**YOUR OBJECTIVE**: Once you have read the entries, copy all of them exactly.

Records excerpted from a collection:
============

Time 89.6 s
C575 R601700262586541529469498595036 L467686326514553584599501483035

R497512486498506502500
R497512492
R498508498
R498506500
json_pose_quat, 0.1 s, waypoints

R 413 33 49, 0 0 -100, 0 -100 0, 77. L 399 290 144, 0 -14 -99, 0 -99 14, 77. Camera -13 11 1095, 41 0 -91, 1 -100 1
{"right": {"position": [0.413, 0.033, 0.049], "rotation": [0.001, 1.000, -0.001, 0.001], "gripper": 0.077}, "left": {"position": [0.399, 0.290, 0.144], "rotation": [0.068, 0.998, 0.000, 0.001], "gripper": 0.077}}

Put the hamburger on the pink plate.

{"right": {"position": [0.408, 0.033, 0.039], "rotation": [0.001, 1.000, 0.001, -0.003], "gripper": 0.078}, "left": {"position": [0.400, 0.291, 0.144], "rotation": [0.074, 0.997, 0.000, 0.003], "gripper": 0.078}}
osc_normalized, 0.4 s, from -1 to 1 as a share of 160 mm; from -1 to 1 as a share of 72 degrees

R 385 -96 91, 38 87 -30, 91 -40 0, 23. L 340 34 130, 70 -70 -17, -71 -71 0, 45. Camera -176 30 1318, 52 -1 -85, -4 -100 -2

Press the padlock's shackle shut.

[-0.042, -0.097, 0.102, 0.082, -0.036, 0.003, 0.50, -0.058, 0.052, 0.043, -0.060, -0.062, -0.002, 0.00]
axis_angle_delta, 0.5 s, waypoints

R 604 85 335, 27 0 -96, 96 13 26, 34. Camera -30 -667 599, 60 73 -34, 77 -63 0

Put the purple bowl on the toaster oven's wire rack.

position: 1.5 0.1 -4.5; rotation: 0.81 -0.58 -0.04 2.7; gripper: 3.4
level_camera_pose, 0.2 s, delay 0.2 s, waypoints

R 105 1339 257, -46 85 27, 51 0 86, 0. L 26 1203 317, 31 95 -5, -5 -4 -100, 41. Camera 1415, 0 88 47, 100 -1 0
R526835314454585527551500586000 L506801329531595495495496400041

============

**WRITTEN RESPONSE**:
Time 89.6 s
C575 R601700262586541529469498595036 L467686326514553584599501483035

R497512486498506502500
R497512492
R498508498
R498506500
json_pose_quat, 0.1 s, waypoints

R 413 33 49, 0 0 -100, 0 -100 0, 77. L 399 290 144, 0 -14 -99, 0 -99 14, 77. Camera -13 11 1095, 41 0 -91, 1 -100 1
{"right": {"position": [0.413, 0.033, 0.049], "rotation": [0.001, 1.000, -0.001, 0.001], "gripper": 0.077}, "left": {"position": [0.399, 0.290, 0.144], "rotation": [0.068, 0.998, 0.000, 0.001], "gripper": 0.077}}

Put the hamburger on the pink plate.

{"right": {"position": [0.408, 0.033, 0.039], "rotation": [0.001, 1.000, 0.001, -0.003], "gripper": 0.078}, "left": {"position": [0.400, 0.291, 0.144], "rotation": [0.074, 0.997, 0.000, 0.003], "gripper": 0.078}}
osc_normalized, 0.4 s, from -1 to 1 as a share of 160 mm; from -1 to 1 as a share of 72 degrees

R 385 -96 91, 38 87 -30, 91 -40 0, 23. L 340 34 130, 70 -70 -17, -71 -71 0, 45. Camera -176 30 1318, 52 -1 -85, -4 -100 -2

Press the padlock's shackle shut.

[-0.042, -0.097, 0.102, 0.082, -0.036, 0.003, 0.50, -0.058, 0.052, 0.043, -0.060, -0.062, -0.002, 0.00]
axis_angle_delta, 0.5 s, waypoints

R 604 85 335, 27 0 -96, 96 13 26, 34. Camera -30 -667 599, 60 73 -34, 77 -63 0

Put the purple bowl on the toaster oven's wire rack.

position: 1.5 0.1 -4.5; rotation: 0.81 -0.58 -0.04 2.7; gripper: 3.4
level_camera_pose, 0.2 s, delay 0.2 s, waypoints

R 105 1339 257, -46 85 27, 51 0 86, 0. L 26 1203 317, 31 95 -5, -5 -4 -100, 41. Camera 1415, 0 88 47, 100 -1 0
R526835314454585527551500586000 L506801329531595495495496400041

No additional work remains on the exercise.